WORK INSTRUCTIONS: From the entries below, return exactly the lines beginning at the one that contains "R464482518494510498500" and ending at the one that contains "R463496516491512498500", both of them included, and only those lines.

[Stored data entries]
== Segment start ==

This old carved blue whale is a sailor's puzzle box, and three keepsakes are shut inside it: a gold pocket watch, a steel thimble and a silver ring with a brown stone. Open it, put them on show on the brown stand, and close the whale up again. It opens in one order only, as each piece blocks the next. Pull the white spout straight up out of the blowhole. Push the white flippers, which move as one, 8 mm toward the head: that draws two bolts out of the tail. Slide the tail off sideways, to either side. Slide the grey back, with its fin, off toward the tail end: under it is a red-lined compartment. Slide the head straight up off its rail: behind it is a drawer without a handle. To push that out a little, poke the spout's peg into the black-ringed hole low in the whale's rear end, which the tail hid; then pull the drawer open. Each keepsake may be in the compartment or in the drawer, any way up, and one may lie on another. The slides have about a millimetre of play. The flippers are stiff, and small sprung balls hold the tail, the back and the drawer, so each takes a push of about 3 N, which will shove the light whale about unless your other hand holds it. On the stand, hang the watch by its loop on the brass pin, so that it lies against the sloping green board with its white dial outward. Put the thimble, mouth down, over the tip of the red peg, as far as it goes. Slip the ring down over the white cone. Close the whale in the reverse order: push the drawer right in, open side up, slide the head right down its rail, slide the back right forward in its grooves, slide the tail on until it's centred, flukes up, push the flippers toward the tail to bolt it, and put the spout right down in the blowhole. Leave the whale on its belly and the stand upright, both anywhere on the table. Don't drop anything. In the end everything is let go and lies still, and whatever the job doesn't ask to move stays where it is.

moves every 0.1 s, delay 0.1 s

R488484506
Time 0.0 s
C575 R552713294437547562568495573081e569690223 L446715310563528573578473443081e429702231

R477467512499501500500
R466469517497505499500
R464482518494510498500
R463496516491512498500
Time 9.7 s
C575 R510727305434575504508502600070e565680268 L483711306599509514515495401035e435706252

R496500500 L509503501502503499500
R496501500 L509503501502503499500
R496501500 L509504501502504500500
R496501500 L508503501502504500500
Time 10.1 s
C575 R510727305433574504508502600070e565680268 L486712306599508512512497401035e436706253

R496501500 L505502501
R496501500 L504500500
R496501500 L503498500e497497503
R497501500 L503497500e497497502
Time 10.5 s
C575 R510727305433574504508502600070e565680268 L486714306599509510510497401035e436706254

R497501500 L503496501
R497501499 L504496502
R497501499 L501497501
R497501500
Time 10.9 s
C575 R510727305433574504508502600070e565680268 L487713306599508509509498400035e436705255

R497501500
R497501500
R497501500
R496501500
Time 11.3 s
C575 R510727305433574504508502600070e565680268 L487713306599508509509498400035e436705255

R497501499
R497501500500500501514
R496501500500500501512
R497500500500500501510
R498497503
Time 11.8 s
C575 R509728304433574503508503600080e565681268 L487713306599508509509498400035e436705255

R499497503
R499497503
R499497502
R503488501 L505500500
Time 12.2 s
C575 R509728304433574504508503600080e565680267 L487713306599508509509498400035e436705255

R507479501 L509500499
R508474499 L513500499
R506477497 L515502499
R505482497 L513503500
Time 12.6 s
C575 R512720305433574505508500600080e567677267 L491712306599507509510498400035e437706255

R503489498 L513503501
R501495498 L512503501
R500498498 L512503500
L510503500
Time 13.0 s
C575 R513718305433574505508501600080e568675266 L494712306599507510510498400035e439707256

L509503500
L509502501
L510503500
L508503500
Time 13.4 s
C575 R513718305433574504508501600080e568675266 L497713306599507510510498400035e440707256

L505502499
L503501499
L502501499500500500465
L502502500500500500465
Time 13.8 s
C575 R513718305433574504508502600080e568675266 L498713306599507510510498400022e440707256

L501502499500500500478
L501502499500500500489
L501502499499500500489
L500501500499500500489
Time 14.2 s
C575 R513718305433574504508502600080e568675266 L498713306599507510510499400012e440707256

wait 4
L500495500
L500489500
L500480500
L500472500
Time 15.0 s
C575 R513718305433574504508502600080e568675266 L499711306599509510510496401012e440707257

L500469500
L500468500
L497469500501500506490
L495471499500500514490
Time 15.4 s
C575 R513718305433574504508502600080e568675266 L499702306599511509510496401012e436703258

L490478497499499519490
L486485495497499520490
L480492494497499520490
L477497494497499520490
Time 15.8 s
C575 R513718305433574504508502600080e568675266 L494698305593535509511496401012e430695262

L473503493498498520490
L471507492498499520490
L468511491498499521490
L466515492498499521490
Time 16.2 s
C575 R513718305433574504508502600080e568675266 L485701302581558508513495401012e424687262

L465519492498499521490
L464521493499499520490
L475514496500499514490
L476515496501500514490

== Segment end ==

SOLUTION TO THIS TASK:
R464482518494510498500
R463496516491512498500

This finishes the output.